Open source

I like building software, and below are some open source projects I've built during my time at Better or Spotify, along with some things I built in my spare time. Most of it is not on my personal Github, so I've compiled it here:

Annoy

Annoy is a C++/Python library to index and retrieve vectors in high-dimensional spaces. These types of approximate nearest neighbor queries are very useful for certain types of machine learning models that I used at Spotify to power the recommender system. Annoy is widely used outside of Spotify, for instance by Instacart and Uber.

Luigi

I built Luigi at Spotify to handle the very complex dependency graph of job arising in the recommender system. It's been widely used by many other companies outside of Spotify. In the last few years, I have not had time to support Luigi, and it's probably past its days of glory.

ANN-Benchmarks

ANN-Benchmarks provides a benchmark suites for approximate nearest neighbor systems such as Annoy.
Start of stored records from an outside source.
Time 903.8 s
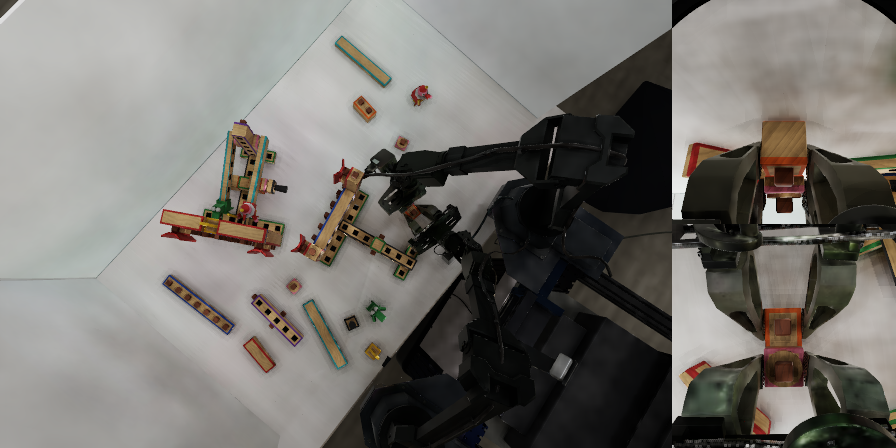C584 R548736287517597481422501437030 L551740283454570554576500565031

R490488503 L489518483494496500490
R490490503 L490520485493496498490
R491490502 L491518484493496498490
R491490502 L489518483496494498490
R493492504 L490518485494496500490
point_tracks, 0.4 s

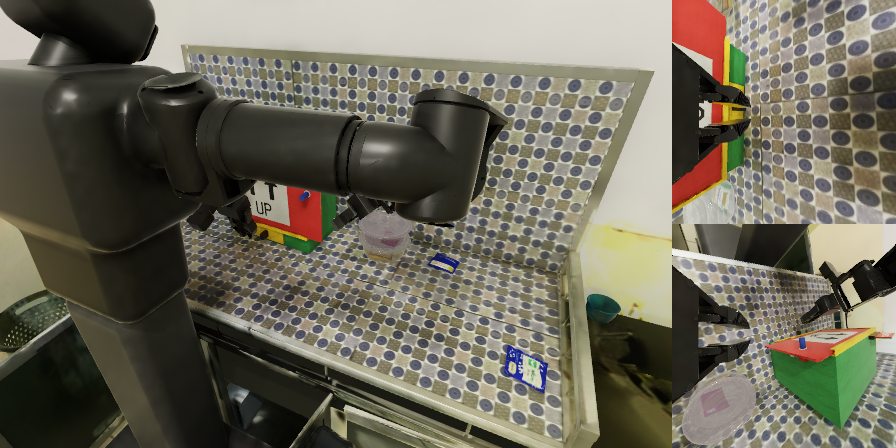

It features a number of pregenerated data sets that are used by researchers building new algorithms.

Git of Theseus

Git of Theseus came out of a blog post on this blog analyzing the half-life of code repos and how different authors contribute to it. It's a tool that can analyze any git repository and output a number of interesting charts.

Convoys

Convoys fits a number of statistical models for analyzing conversion rate. There's a bunch of fun statistics/math going into it, and it has helped Better improve its user acquisition and conversion substantially. I've written a blog post on Better's engineering blog.

JSONSchema2DB

Introspects JSON Schemas and creates Postgres/Redshift tables and ingests data to them.

Synchronicity

Synchronicity does a bunch of magic wrapping to take a library written using Python's async syntax, and turns it into something that can be used both in a synchronous and an asynchronous context.